Taken by surprise, he inhaled sharply. “My heart and mind say no, but my body cannot answer truthfully. In time, perhaps. My thoughts were not clear while I suffered your loss. It is enough that I love and desire only you.
She wisely did not sneer: when I’m around and available! So, one rival had been Indian and another possessed white skin… how many more rivals would she learn about soon? How many more women would grieve over her unexpected return to life? Fury filled her. Gone less than two weeks and other females tempted him to forget all there had ever been between them! The grieving widower, my foot! Shalee didn’t realize she could not place Gray Eagle in the same category with the men she had known in England while growing up or the men she had met here in America….
“Again I feel I should have spoken falsely to you, Shalee. The truth causes more troubles than a kind double-tongue would. If you could remember me and our love, you would understand; you would trust me. I am deeply troubled and pained by the things I see in your eyes and sense within you.”
“How do you expect me to feel, Wanmdi Hota? I return to find another woman hotly pursuing you?” she angrily shouted.
“Hear your own words, Shalee; Leah desires me, I do not desire her.”
“It’s the same thing!” she argued irrationally.
“No, Shalee; it is not. I want and need only you, Little One. I love you, Shalee,” he vowed huskily.
“If only I could remember,” she wailed in renewed despair.
“In time, my love, the Great Spirit will open your mind,” he offered.
“When? I don’t know what to think or who to trust! Do you kno
w how that makes me feel?”
“I am trying to understand. It is difficult. You must help me.”
“Help you? How can I help you when I can’t even help myself?”
“You are weary. You must rest. This time is hard for you, Grass Eyes. But it is also hard for me.”
Why was she being so selfish and unfair? He was right. Who was this quicksilver man? Why did he fluctuate between tenderness and brutality? Why did he both attract and repel her? What was happening to her? “I am tired.

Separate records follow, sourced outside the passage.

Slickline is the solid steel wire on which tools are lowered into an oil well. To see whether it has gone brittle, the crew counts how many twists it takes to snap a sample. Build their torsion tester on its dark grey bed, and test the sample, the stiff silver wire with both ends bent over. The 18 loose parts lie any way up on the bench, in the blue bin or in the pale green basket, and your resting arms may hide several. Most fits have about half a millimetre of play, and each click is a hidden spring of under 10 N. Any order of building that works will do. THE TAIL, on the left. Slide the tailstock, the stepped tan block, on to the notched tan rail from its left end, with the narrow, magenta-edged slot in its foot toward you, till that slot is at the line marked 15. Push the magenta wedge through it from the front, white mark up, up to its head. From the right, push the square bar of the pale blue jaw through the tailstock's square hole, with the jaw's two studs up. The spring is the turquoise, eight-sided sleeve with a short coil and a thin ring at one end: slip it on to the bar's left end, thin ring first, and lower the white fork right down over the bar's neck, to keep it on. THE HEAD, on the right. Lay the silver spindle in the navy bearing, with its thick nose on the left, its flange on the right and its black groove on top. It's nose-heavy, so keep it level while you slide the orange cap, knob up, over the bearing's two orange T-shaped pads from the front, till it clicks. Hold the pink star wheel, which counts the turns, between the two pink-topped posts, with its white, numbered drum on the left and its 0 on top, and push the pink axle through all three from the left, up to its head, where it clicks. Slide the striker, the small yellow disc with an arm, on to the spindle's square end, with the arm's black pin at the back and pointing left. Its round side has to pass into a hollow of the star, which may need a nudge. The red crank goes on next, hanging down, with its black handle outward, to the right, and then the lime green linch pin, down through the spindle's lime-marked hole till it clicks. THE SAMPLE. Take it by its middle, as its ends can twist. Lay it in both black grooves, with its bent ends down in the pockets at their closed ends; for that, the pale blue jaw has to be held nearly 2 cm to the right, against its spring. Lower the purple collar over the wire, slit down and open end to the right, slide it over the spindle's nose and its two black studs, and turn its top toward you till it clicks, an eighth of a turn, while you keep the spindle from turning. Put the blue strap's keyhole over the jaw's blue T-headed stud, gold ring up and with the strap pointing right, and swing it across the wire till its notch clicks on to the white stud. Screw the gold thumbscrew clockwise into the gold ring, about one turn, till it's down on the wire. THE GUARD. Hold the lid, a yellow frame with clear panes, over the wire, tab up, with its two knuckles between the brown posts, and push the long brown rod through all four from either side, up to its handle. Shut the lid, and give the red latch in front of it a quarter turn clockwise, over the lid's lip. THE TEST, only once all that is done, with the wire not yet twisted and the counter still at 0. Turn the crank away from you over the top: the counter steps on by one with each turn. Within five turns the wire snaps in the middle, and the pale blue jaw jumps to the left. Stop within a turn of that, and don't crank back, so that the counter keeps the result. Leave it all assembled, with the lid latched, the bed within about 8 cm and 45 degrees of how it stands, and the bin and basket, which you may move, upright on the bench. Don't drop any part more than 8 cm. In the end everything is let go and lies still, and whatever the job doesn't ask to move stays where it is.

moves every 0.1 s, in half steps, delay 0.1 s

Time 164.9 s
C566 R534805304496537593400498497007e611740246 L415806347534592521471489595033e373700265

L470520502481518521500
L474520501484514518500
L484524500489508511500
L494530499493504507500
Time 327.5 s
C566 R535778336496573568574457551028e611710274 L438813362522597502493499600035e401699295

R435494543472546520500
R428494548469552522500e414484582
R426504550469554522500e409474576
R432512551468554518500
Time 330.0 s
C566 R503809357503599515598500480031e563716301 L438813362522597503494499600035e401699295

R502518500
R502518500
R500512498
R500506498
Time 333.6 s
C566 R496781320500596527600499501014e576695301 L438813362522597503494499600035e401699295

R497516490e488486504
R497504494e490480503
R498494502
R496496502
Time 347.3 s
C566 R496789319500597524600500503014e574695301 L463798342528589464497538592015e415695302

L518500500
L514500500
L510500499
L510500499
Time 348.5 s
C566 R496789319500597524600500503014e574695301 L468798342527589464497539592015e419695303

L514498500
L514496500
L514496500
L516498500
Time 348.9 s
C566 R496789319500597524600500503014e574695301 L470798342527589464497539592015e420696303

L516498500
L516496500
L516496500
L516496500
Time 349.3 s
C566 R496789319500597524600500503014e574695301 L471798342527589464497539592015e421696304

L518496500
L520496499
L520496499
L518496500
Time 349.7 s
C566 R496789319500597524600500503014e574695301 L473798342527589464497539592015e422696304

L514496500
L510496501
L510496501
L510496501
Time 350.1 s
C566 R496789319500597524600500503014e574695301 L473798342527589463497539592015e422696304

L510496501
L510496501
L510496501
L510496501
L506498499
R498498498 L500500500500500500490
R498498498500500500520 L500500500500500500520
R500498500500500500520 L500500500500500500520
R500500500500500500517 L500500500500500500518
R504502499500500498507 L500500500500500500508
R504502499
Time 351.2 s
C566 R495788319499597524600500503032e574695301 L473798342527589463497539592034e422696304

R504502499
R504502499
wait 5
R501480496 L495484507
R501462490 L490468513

May I rest now?”
“Sha. Istinma.”
At her confused look, he stated, “Yes. Sleep.”
She went to lie down. He touched her cheek and smiled. “It will end soon, Little One.”
“Will it, Gray Eagle?” she asked, not really offering a question.
“Sha.”
She smiled faintly and closed her eyes. He was ducking to leave when she opened them to add, “I’m sorry, Gray Eagle. I truly am.”
“Waste cedake, Shalee. Istinma, Pi-Zi Ista.”
She smiled, knowing those few words by now, and slept.
Chapter Nine
Persistent drumming forced its rhythmic beat into Shalee’s slumberous mind, pulling her to awareness. She sat up and glanced around. The intruding noise was not the threat of some ominous storm; it was some sort of music. Unsure of her position, she didn’t know if she should remain where she was or if she should look outside. Who were these strange people? What was expected of her? Who was the mercurial man who had urged himself into her life a few days ago, who fiercely desired to do the same with her heart and body? She rubbed her sleepy eyes and sought to clear her wits.
Gray Eagle ducked and entered the tepee, walking directly to her. He sat down cross-legged before her. “The can cega has disturbed your rest?”
When he realized her puzzlement, he grinned and said, “Kettle drums. Our people celebrate your return to us.”
A celebration without the guest of honor? As if reading her skeptical thoughts, he added, “I told them you were weak from our journey and still injured. I knew such a large gathering might frighten you. They will sing and dance and offer prayers of thanks to the Great Spirit. Do you wish to go out and speak with them?”